Indicator-based approaches using the risk triangle framework have been widely used to map flood risk (Crichton 1999; Granger 2003; Kaźmierczak and Cavan 2011). According to this framework, the flood hazard is a spatial representation of the areas liable to flood, i.e. its geographical extent. Flood hazard can be mapped using biophysical data layers that are based on Earth Observation (EO) datasets of terrain elevation, land cover and hydrological dynamics. Flood vulnerability defines which sectors of the community lack the resources needed to prevent, cope and recover from a major flood event. Exposure refers to the land use zones susceptible to flood damage; this often focuses upon urban density and the importance of infrastructure in relation to responding and recovering from a flood event, i.e. residential, commercial and industrial buildings, transport links, access to essential facilities, healthcare facilities, schools, universities and critical services such as police stations and fire stations. Essentially the risk triangle assumes that the risk can be reduced when the length of the sides is shortened. To apply this framework, spatial datasets that characterise flood hazard, vulnerability and exposure are typically mapped and combined to provide a spatially explicit indication of land and communities in PUI at high risk. See Fig. 1.

Fig. 1
figure 1

Risk triangle, as described by Crichton (1999)

Full size image

In this study, flood risk associated with a PUI in south-eastern Australia is examined and an indicator-based approach has been modified and investigated for its effectiveness as a means for a first-pass assessment of flood and sea-level rise risk when planning for PUIs. This study innovatively adapts an existing framework to consider sea-level rise and changing population demographics by weighting significant factors. This novel approach provides the opportunity to further develop a consistent approach to mapping flood hazard, vulnerability and exposure which can be applied across regional and global scales and modified (i.e. swap spatial datasets) for other phenomena (i.e. drought or bushfire). Understanding the contemporary and future dynamics of flood risk and population change requires in-depth analysis of historical land use changes, legacy impacts and future trajectories of change. This study generates land cover archives which are crucial for monitoring and developing relationships between observed changes and coastal processes and pressures. Moreover, in recent years, there have been significant advances in Earth observation technologies, including the addition of new sensors, improvements to the resolution of existing sensors and advanced data archiving capabilities. For example, improvements in Light Imaging and Radar (LiDAR) are providing highly accurate digital elevation models (DEMs) which provide an insight into the biophysical characteristics of the landscape. With the advent of these new datasets and capability, there is a considerable opportunity to improve the accuracy and precision of mapping of coastal hazard and risk. Given the extent and scale of coastal PUIs in Australia, this study provides the most cost-effective means of developing risk assessments and is the only feasible way of quantifying changes at local, regional and national scales and across remote locations.
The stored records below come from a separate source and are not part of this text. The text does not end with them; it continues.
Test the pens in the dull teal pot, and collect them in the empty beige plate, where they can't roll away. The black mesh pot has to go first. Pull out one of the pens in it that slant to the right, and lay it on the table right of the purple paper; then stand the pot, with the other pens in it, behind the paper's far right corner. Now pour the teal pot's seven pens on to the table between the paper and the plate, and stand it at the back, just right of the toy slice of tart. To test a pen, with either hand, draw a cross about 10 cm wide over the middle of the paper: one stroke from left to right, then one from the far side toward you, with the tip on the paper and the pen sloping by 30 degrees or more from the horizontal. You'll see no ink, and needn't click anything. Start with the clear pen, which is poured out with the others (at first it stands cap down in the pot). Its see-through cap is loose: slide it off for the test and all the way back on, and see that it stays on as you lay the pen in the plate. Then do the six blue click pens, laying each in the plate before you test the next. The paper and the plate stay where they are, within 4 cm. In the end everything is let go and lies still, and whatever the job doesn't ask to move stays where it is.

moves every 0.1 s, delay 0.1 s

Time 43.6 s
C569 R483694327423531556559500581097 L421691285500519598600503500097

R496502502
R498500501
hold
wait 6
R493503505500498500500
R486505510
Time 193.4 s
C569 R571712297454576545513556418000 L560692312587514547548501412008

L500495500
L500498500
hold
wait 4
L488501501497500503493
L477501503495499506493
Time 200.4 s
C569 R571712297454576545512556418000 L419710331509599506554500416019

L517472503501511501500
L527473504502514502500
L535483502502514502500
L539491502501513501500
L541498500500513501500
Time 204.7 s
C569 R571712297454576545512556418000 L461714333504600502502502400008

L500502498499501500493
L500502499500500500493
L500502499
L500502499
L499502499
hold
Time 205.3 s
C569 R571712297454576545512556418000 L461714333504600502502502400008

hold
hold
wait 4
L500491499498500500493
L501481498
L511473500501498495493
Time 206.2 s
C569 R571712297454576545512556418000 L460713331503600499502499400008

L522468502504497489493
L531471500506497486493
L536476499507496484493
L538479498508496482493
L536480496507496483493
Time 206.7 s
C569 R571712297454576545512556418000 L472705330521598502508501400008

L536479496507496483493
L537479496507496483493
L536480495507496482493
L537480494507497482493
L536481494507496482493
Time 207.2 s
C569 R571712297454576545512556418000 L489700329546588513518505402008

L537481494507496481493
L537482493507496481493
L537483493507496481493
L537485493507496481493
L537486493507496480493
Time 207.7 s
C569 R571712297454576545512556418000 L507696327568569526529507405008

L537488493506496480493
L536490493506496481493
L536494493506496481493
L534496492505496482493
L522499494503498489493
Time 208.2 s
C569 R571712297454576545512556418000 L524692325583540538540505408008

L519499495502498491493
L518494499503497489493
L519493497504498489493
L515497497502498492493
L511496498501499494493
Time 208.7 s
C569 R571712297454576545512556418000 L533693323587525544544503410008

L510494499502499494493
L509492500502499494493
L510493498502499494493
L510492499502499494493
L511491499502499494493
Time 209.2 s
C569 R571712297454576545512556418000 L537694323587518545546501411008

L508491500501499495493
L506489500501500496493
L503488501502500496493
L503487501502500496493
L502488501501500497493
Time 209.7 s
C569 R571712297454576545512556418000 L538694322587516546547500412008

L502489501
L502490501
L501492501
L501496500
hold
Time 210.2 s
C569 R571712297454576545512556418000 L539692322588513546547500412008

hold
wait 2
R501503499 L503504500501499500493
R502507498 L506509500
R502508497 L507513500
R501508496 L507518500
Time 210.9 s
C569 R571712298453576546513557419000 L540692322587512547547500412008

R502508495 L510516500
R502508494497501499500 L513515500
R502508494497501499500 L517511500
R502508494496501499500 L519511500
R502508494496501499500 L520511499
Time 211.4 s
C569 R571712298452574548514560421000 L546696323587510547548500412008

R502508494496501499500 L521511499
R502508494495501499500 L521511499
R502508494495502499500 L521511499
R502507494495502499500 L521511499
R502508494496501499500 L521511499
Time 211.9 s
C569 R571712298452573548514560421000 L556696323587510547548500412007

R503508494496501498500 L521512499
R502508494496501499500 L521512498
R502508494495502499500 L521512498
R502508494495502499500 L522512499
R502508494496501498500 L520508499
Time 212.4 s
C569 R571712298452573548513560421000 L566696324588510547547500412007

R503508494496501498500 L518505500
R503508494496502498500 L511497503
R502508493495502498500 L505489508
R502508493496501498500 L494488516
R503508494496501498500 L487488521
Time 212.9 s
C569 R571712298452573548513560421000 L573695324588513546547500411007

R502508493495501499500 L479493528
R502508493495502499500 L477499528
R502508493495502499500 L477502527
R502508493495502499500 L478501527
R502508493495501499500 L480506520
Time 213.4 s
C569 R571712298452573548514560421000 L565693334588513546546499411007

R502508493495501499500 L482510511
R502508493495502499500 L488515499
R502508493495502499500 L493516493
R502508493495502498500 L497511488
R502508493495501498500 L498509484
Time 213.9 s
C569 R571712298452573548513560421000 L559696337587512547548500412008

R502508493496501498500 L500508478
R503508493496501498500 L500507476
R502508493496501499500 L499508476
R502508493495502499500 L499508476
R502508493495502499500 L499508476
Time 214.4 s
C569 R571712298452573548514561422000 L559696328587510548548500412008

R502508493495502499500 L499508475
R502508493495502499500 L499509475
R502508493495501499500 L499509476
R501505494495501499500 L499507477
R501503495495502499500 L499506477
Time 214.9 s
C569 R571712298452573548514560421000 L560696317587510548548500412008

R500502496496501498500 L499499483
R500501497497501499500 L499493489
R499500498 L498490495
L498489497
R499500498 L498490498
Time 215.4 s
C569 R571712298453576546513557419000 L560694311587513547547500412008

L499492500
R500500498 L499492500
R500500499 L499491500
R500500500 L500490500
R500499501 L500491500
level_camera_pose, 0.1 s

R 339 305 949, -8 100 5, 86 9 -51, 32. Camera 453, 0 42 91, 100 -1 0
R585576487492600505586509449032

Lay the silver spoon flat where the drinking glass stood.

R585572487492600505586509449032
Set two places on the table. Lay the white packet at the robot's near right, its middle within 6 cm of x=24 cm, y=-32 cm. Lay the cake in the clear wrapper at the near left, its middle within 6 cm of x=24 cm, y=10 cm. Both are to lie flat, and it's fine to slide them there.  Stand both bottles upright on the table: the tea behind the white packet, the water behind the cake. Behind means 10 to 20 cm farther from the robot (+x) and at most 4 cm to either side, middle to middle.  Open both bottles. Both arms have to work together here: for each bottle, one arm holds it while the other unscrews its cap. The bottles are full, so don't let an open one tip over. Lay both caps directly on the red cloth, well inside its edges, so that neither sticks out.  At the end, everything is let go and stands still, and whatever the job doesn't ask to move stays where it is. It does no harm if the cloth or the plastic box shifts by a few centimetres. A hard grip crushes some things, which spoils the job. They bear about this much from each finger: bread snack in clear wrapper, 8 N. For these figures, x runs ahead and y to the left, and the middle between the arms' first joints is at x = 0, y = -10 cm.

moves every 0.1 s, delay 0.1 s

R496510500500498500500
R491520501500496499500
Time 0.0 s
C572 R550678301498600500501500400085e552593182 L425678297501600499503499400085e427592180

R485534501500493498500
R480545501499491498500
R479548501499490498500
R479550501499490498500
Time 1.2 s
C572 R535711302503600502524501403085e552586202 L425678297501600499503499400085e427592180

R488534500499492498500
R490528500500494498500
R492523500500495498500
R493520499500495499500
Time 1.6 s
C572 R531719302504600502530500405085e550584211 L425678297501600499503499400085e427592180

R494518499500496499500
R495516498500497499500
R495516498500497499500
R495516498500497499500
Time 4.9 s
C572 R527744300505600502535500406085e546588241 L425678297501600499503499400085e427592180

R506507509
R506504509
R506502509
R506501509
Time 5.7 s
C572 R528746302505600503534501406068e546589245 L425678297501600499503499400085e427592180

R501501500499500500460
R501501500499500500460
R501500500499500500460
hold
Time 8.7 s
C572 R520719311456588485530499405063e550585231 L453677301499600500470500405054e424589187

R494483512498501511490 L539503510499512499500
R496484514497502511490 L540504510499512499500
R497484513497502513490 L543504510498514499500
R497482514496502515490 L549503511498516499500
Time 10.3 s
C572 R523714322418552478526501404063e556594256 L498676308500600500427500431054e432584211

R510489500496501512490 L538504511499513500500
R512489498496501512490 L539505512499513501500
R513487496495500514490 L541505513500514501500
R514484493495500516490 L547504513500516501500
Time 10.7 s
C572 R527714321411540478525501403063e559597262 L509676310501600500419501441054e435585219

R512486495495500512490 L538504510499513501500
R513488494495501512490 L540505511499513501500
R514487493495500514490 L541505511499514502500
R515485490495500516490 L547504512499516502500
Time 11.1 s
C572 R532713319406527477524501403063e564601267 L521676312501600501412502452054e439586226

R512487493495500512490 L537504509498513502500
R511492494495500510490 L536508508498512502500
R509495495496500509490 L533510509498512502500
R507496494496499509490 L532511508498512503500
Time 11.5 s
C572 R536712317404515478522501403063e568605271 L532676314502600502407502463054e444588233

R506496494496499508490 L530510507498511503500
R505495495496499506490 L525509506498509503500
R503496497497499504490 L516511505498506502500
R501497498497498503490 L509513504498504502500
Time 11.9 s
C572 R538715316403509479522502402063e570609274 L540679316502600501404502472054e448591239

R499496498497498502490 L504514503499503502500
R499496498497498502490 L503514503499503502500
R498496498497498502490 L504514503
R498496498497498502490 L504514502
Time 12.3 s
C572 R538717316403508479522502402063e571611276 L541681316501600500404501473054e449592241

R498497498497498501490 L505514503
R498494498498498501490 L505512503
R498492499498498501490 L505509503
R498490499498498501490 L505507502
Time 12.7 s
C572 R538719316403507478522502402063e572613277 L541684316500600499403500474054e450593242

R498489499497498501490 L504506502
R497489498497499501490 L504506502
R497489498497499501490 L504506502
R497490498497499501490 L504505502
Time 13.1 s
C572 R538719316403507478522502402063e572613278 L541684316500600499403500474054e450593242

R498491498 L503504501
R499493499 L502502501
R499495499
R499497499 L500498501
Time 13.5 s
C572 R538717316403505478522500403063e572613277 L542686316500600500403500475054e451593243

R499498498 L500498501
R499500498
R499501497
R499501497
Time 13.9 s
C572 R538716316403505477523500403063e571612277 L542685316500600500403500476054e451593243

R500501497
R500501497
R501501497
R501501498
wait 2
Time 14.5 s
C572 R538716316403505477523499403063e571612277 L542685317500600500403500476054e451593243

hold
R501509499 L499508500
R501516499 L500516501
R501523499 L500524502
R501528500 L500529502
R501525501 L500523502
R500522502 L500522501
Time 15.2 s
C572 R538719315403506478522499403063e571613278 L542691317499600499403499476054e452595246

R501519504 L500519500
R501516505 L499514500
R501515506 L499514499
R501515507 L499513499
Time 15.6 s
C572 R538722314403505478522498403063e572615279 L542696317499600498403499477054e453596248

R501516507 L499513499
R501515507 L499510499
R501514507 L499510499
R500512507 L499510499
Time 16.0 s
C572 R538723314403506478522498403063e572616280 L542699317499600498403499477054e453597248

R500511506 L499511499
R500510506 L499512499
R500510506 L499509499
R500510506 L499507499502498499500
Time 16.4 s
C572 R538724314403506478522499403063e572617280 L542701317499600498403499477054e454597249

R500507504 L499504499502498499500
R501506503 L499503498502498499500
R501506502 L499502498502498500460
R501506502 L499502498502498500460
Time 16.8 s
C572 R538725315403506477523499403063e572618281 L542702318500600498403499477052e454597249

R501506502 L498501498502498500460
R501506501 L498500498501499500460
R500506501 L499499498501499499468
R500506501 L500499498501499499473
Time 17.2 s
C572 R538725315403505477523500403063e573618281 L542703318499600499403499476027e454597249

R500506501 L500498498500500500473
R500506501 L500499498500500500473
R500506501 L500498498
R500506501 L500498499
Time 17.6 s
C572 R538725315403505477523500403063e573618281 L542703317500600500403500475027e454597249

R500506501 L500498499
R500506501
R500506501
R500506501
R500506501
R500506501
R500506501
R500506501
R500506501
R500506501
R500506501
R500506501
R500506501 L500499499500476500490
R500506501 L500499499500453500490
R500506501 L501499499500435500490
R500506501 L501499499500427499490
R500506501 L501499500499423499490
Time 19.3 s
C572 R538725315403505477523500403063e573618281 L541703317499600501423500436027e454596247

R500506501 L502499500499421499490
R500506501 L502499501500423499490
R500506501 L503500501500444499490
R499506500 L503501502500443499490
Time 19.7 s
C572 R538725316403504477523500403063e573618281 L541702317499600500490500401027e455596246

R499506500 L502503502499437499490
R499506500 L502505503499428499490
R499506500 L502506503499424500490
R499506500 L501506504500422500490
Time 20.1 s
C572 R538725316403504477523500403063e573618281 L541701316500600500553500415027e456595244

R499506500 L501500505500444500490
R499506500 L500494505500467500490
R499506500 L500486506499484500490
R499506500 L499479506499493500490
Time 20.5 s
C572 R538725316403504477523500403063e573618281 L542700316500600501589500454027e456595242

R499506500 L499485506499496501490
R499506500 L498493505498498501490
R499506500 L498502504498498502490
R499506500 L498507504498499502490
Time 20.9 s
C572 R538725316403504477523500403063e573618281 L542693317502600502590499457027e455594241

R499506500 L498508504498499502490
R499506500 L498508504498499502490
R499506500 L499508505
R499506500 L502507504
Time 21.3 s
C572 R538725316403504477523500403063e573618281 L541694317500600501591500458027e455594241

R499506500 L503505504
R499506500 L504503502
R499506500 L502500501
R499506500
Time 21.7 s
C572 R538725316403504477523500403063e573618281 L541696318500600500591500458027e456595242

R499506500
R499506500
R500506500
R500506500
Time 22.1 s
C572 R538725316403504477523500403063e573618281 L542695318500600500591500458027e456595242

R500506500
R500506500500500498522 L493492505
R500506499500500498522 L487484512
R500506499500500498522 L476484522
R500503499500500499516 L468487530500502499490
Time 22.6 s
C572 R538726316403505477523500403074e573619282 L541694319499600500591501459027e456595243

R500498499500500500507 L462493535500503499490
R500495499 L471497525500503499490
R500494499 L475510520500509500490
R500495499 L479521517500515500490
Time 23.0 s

We focus on the Sussex Inlet district, located on the south coast of NSW. This is an ideal locality for considering the multi-faceted aspects of flood risk as the district is largely peri-urban in character and includes a range of natural assets (e.g. beaches, lakes, and forests) that attract populations to the region, and a range of socio-demographic characteristics (e.g. an ageing population, transient residents, increased population in summer and holiday periods, unemployment and lack of residents and visitors in winter months) that when combined influence the flood risk of the land and communities of the PUI. As parts of the study area are low-lying coastal land, flooding is of particular concern in the region, and major flood events are known to have occurred in February 1971, June 1991 and August 2015. Should sea levels rise as projected, it is probable that the frequency of major flood events will increase as the base level increases. It is important to note that whilst this study focuses on the flood risk, Sussex Inlet experiences significant cumulative risk from flood and coastal inundation, drought and fires. The successive events (December 2019/January 2020: drought and fire, July 2020: flood and March 2021: flood) often compound the recovery of the landscape and local economy and pose a continual threat to life and property.

The aim of this study was to establish the biophysical and socio-economic flooding risk for communities in peri-urban areas of the St Georges Bain and Sussex Inlet catchments and use this as an indication for future flooding risk in the context of a changing climate and socio-economic context. This aim was achieved by:

  • Quantifying the changes in land cover within the St Georges Basin and Sussex Inlet district at 10-year intervals (1987, 1997, 2007 and 2017) using a time-series of Landsat imagery to provide an indication of the landscape patterns of peri-urbanisation in the region;

  • Compiling a flood hazard map using biophysical layers (slope, elevation, land depression and land cover); flood vulnerability map using socio-economic data (2016 census data) and a flood exposure map using the Landsat land cover mapping and land cover data from the Spatial Services Digital Topographic Database;

  • Creating a flood risk map that integrates flood hazard, vulnerability and exposure maps to provide an indication of flood risk associated with peri-urbanisation; and,

  • Interpreting flood maps to distinguish factors contributing to peri-urban flood risk.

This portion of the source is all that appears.